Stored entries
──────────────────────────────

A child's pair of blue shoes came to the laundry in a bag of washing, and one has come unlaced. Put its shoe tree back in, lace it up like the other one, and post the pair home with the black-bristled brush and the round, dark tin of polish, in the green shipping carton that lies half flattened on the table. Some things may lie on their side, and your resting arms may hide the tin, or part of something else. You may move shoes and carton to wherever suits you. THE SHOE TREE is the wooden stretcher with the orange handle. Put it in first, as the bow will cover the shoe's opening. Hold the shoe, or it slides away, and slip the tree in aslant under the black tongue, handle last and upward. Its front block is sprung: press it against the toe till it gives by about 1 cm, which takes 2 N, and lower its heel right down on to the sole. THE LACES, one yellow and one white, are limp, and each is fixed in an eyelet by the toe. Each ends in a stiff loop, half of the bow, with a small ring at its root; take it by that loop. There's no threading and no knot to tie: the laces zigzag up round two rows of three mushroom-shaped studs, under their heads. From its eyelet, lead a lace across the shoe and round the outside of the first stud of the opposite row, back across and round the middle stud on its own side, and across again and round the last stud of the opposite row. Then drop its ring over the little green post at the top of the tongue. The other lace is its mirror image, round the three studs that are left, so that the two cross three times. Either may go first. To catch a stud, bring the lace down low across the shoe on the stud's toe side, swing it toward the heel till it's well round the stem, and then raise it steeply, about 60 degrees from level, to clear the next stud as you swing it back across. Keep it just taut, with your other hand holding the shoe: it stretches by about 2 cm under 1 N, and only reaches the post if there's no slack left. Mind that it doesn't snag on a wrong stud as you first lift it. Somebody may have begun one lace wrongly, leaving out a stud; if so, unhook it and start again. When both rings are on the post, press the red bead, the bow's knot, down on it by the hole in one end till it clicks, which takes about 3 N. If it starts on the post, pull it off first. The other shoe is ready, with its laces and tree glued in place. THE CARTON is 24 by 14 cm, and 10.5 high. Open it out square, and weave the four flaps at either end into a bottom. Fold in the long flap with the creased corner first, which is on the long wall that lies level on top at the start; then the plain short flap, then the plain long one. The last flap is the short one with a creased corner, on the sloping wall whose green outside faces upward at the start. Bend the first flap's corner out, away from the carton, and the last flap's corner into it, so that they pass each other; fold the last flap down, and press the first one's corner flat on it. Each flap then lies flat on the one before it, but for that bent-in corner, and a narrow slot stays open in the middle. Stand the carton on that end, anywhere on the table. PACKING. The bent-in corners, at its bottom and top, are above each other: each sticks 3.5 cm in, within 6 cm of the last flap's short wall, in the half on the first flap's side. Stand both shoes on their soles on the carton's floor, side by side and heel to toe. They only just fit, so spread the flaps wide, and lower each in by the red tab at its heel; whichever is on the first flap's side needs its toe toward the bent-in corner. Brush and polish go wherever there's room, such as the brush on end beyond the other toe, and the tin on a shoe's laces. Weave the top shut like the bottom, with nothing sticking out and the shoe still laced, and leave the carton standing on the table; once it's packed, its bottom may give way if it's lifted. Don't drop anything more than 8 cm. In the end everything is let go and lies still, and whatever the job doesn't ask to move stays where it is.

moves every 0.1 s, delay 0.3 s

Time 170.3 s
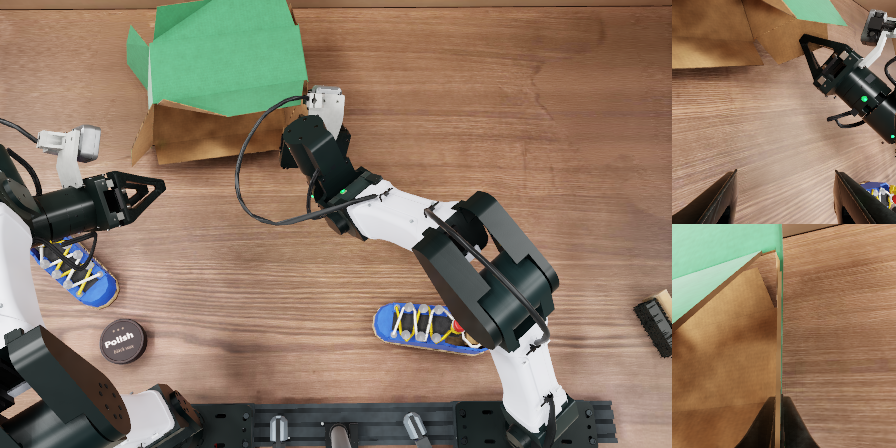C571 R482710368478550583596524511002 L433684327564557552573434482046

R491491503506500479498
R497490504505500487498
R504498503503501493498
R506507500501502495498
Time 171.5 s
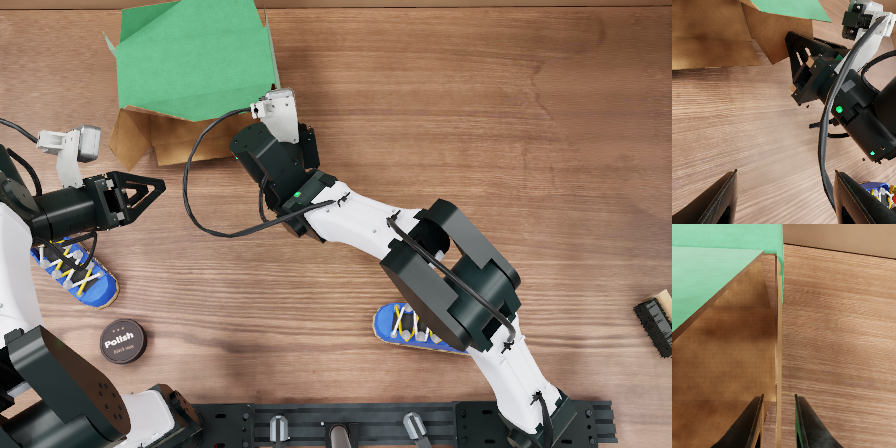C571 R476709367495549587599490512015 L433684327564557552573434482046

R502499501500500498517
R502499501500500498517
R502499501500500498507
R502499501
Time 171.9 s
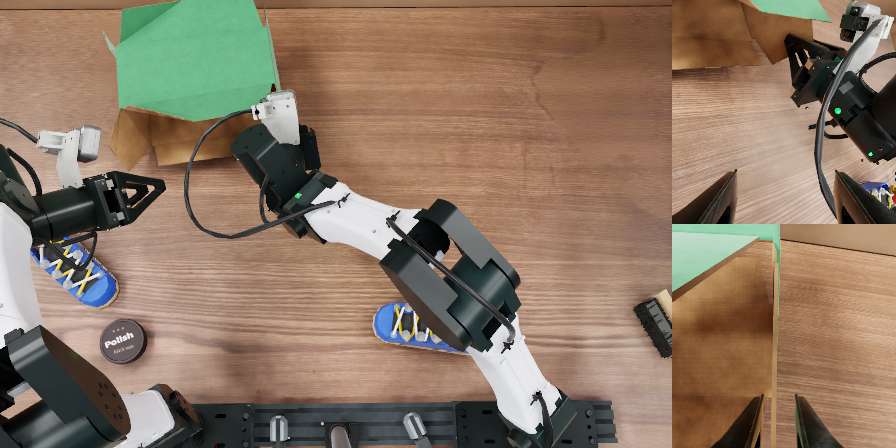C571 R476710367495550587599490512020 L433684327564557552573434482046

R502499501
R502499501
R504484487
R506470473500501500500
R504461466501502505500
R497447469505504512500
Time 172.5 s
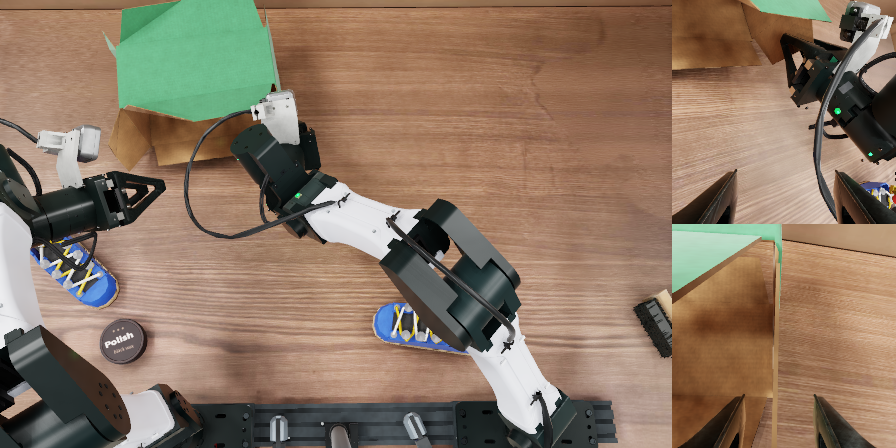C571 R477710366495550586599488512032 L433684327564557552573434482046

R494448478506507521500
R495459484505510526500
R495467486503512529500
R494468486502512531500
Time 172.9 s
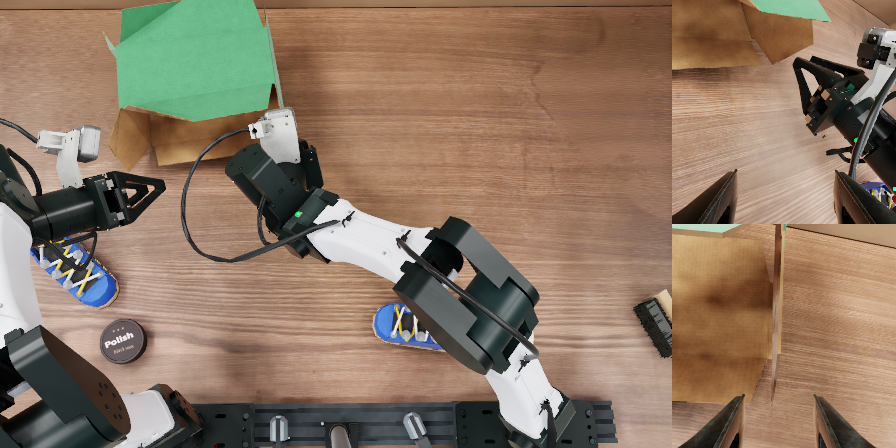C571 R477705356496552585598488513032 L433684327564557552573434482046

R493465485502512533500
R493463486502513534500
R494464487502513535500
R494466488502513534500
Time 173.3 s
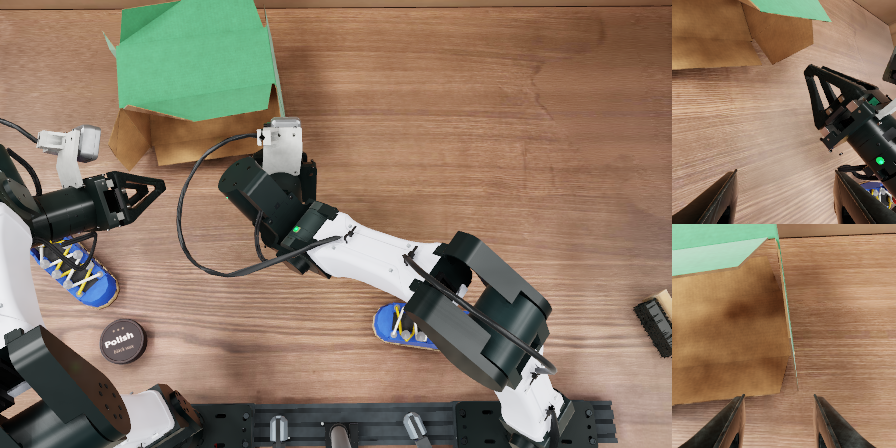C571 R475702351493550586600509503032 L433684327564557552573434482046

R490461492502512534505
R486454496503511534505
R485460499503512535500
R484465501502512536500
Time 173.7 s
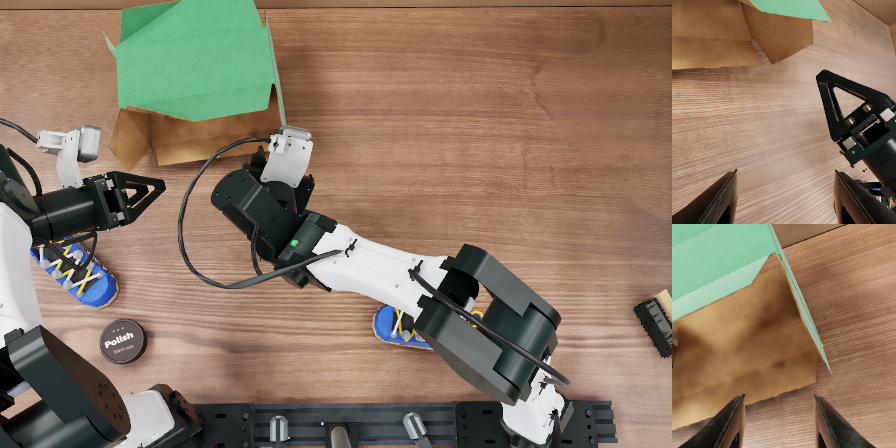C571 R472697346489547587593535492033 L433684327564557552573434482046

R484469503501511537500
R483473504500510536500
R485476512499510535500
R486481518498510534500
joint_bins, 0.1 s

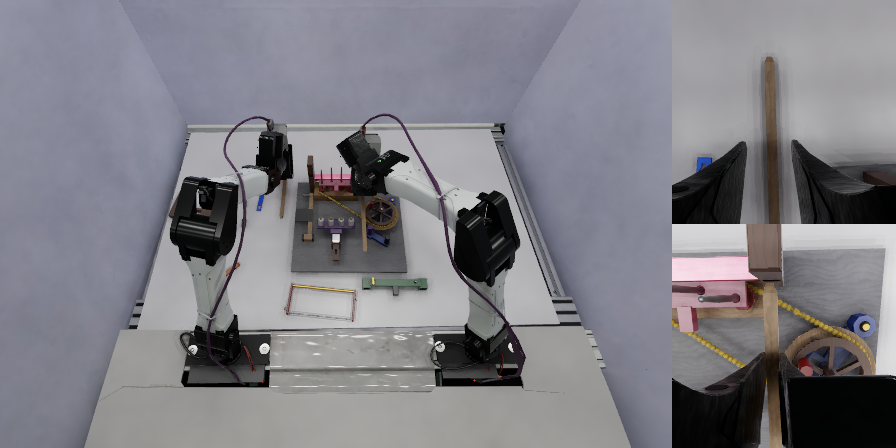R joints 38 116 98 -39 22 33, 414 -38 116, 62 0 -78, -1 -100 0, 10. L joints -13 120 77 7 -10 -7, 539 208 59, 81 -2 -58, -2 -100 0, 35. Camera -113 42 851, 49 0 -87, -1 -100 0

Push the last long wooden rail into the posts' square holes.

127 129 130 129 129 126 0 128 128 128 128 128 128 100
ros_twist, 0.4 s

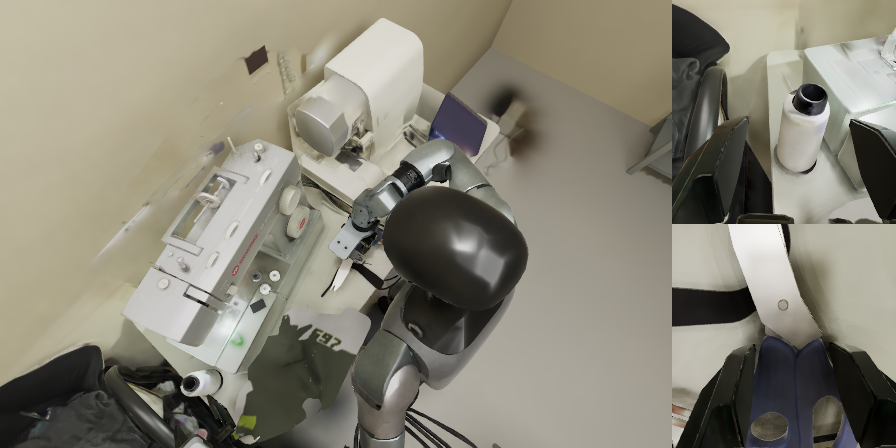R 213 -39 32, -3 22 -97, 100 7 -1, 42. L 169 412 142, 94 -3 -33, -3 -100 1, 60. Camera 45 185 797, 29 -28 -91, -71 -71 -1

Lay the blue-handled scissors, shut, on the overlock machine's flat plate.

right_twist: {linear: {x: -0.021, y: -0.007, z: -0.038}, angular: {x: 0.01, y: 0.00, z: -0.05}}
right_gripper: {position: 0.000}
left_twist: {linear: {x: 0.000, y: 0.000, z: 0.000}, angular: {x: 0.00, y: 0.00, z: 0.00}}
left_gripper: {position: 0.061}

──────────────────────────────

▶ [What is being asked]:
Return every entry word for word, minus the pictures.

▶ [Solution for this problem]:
A child's pair of blue shoes came to the laundry in a bag of washing, and one has come unlaced. Put its shoe tree back in, lace it up like the other one, and post the pair home with the black-bristled brush and the round, dark tin of polish, in the green shipping carton that lies half flattened on the table. Some things may lie on their side, and your resting arms may hide the tin, or part of something else. You may move shoes and carton to wherever suits you. THE SHOE TREE is the wooden stretcher with the orange handle. Put it in first, as the bow will cover the shoe's opening. Hold the shoe, or it slides away, and slip the tree in aslant under the black tongue, handle last and upward. Its front block is sprung: press it against the toe till it gives by about 1 cm, which takes 2 N, and lower its heel right down on to the sole. THE LACES, one yellow and one white, are limp, and each is fixed in an eyelet by the toe. Each ends in a stiff loop, half of the bow, with a small ring at its root; take it by that loop. There's no threading and no knot to tie: the laces zigzag up round two rows of three mushroom-shaped studs, under their heads. From its eyelet, lead a lace across the shoe and round the outside of the first stud of the opposite row, back across and round the middle stud on its own side, and across again and round the last stud of the opposite row. Then drop its ring over the little green post at the top of the tongue. The other lace is its mirror image, round the three studs that are left, so that the two cross three times. Either may go first. To catch a stud, bring the lace down low across the shoe on the stud's toe side, swing it toward the heel till it's well round the stem, and then raise it steeply, about 60 degrees from level, to clear the next stud as you swing it back across. Keep it just taut, with your other hand holding the shoe: it stretches by about 2 cm under 1 N, and only reaches the post if there's no slack left. Mind that it doesn't snag on a wrong stud as you first lift it. Somebody may have begun one lace wrongly, leaving out a stud; if so, unhook it and start again. When both rings are on the post, press the red bead, the bow's knot, down on it by the hole in one end till it clicks, which takes about 3 N. If it starts on the post, pull it off first. The other shoe is ready, with its laces and tree glued in place. THE CARTON is 24 by 14 cm, and 10.5 high. Open it out square, and weave the four flaps at either end into a bottom. Fold in the long flap with the creased corner first, which is on the long wall that lies level on top at the start; then the plain short flap, then the plain long one. The last flap is the short one with a creased corner, on the sloping wall whose green outside faces upward at the start. Bend the first flap's corner out, away from the carton, and the last flap's corner into it, so that they pass each other; fold the last flap down, and press the first one's corner flat on it. Each flap then lies flat on the one before it, but for that bent-in corner, and a narrow slot stays open in the middle. Stand the carton on that end, anywhere on the table. PACKING. The bent-in corners, at its bottom and top, are above each other: each sticks 3.5 cm in, within 6 cm of the last flap's short wall, in the half on the first flap's side. Stand both shoes on their soles on the carton's floor, side by side and heel to toe. They only just fit, so spread the flaps wide, and lower each in by the red tab at its heel; whichever is on the first flap's side needs its toe toward the bent-in corner. Brush and polish go wherever there's room, such as the brush on end beyond the other toe, and the tin on a shoe's laces. Weave the top shut like the bottom, with nothing sticking out and the shoe still laced, and leave the carton standing on the table; once it's packed, its bottom may give way if it's lifted. Don't drop anything more than 8 cm. In the end everything is let go and lies still, and whatever the job doesn't ask to move stays where it is.

moves every 0.1 s, delay 0.3 s

Time 170.3 s
C571 R482710368478550583596524511002 L433684327564557552573434482046

R491491503506500479498
R497490504505500487498
R504498503503501493498
R506507500501502495498
Time 171.5 s
C571 R476709367495549587599490512015 L433684327564557552573434482046

R502499501500500498517
R502499501500500498517
R502499501500500498507
R502499501
Time 171.9 s
C571 R476710367495550587599490512020 L433684327564557552573434482046

R502499501
R502499501
R504484487
R506470473500501500500
R504461466501502505500
R497447469505504512500
Time 172.5 s
C571 R477710366495550586599488512032 L433684327564557552573434482046

R494448478506507521500
R495459484505510526500
R495467486503512529500
R494468486502512531500
Time 172.9 s
C571 R477705356496552585598488513032 L433684327564557552573434482046

R493465485502512533500
R493463486502513534500
R494464487502513535500
R494466488502513534500
Time 173.3 s
C571 R475702351493550586600509503032 L433684327564557552573434482046

R490461492502512534505
R486454496503511534505
R485460499503512535500
R484465501502512536500
Time 173.7 s
C571 R472697346489547587593535492033 L433684327564557552573434482046

R484469503501511537500
R483473504500510536500
R485476512499510535500
R486481518498510534500
joint_bins, 0.1 s

R joints 38 116 98 -39 22 33, 414 -38 116, 62 0 -78, -1 -100 0, 10. L joints -13 120 77 7 -10 -7, 539 208 59, 81 -2 -58, -2 -100 0, 35. Camera -113 42 851, 49 0 -87, -1 -100 0

Push the last long wooden rail into the posts' square holes.

127 129 130 129 129 126 0 128 128 128 128 128 128 100
ros_twist, 0.4 s

R 213 -39 32, -3 22 -97, 100 7 -1, 42. L 169 412 142, 94 -3 -33, -3 -100 1, 60. Camera 45 185 797, 29 -28 -91, -71 -71 -1

Lay the blue-handled scissors, shut, on the overlock machine's flat plate.

right_twist: {linear: {x: -0.021, y: -0.007, z: -0.038}, angular: {x: 0.01, y: 0.00, z: -0.05}}
right_gripper: {position: 0.000}
left_twist: {linear: {x: 0.000, y: 0.000, z: 0.000}, angular: {x: 0.00, y: 0.00, z: 0.00}}
left_gripper: {position: 0.061}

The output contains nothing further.